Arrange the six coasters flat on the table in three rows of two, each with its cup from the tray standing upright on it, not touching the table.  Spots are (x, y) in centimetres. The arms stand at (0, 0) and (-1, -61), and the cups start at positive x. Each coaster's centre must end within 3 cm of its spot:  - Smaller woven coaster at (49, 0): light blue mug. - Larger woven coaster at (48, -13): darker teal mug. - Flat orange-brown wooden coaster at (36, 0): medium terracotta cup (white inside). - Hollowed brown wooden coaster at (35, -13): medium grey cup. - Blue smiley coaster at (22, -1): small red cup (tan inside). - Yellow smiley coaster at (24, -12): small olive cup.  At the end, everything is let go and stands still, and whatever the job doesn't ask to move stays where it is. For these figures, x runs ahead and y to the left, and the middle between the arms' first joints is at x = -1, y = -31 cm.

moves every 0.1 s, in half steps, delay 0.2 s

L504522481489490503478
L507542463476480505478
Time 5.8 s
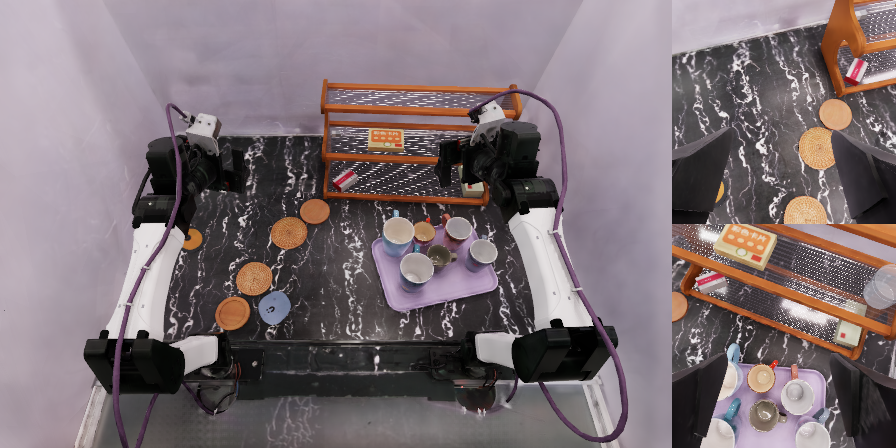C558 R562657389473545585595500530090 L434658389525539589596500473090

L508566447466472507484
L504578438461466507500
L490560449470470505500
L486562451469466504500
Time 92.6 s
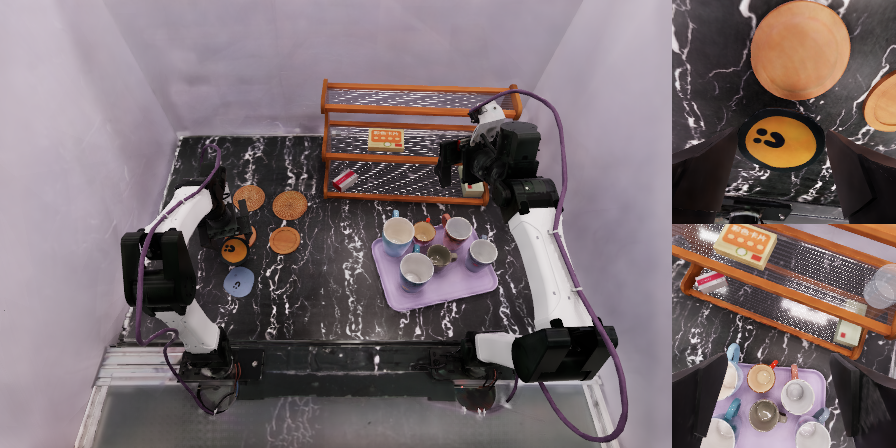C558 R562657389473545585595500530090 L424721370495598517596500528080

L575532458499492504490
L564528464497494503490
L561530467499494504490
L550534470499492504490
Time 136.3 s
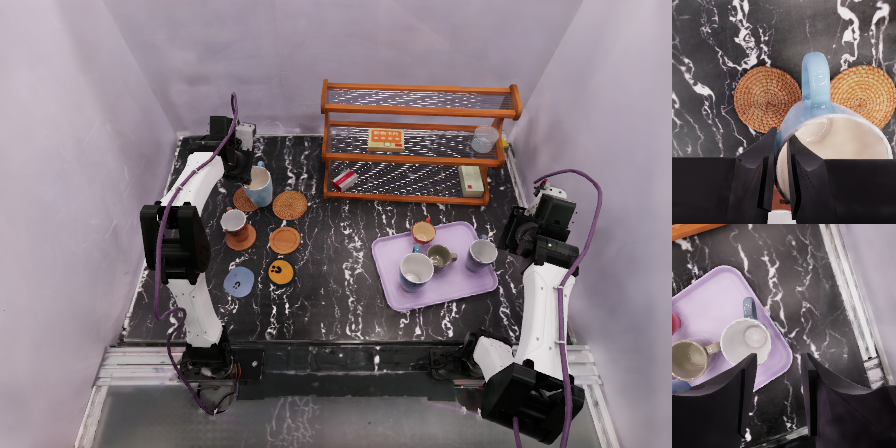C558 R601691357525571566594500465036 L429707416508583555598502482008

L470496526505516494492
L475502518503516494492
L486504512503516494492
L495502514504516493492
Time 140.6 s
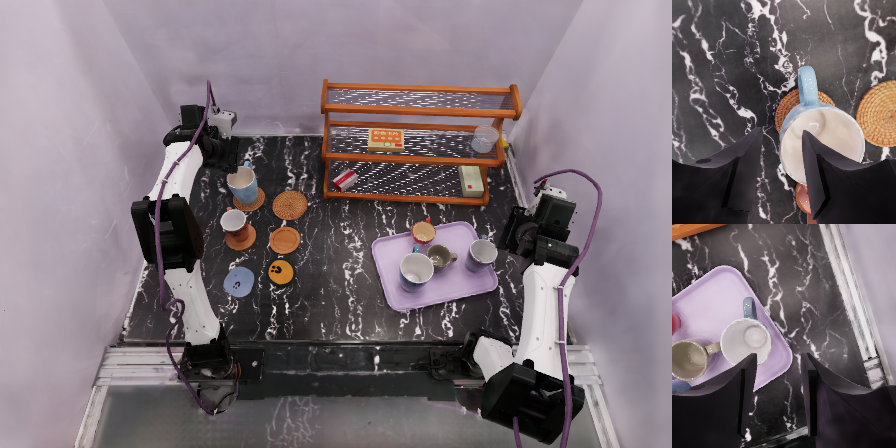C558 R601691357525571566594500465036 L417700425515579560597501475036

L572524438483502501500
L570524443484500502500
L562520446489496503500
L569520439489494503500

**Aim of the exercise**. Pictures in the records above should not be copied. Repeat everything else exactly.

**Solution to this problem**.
Arrange the six coasters flat on the table in three rows of two, each with its cup from the tray standing upright on it, not touching the table.  Spots are (x, y) in centimetres. The arms stand at (0, 0) and (-1, -61), and the cups start at positive x. Each coaster's centre must end within 3 cm of its spot:  - Smaller woven coaster at (49, 0): light blue mug. - Larger woven coaster at (48, -13): darker teal mug. - Flat orange-brown wooden coaster at (36, 0): medium terracotta cup (white inside). - Hollowed brown wooden coaster at (35, -13): medium grey cup. - Blue smiley coaster at (22, -1): small red cup (tan inside). - Yellow smiley coaster at (24, -12): small olive cup.  At the end, everything is let go and stands still, and whatever the job doesn't ask to move stays where it is. For these figures, x runs ahead and y to the left, and the middle between the arms' first joints is at x = -1, y = -31 cm.

moves every 0.1 s, in half steps, delay 0.2 s

L504522481489490503478
L507542463476480505478
Time 5.8 s
C558 R562657389473545585595500530090 L434658389525539589596500473090

L508566447466472507484
L504578438461466507500
L490560449470470505500
L486562451469466504500
Time 92.6 s
C558 R562657389473545585595500530090 L424721370495598517596500528080

L575532458499492504490
L564528464497494503490
L561530467499494504490
L550534470499492504490
Time 136.3 s
C558 R601691357525571566594500465036 L429707416508583555598502482008

L470496526505516494492
L475502518503516494492
L486504512503516494492
L495502514504516493492
Time 140.6 s
C558 R601691357525571566594500465036 L417700425515579560597501475036

L572524438483502501500
L570524443484500502500
L562520446489496503500
L569520439489494503500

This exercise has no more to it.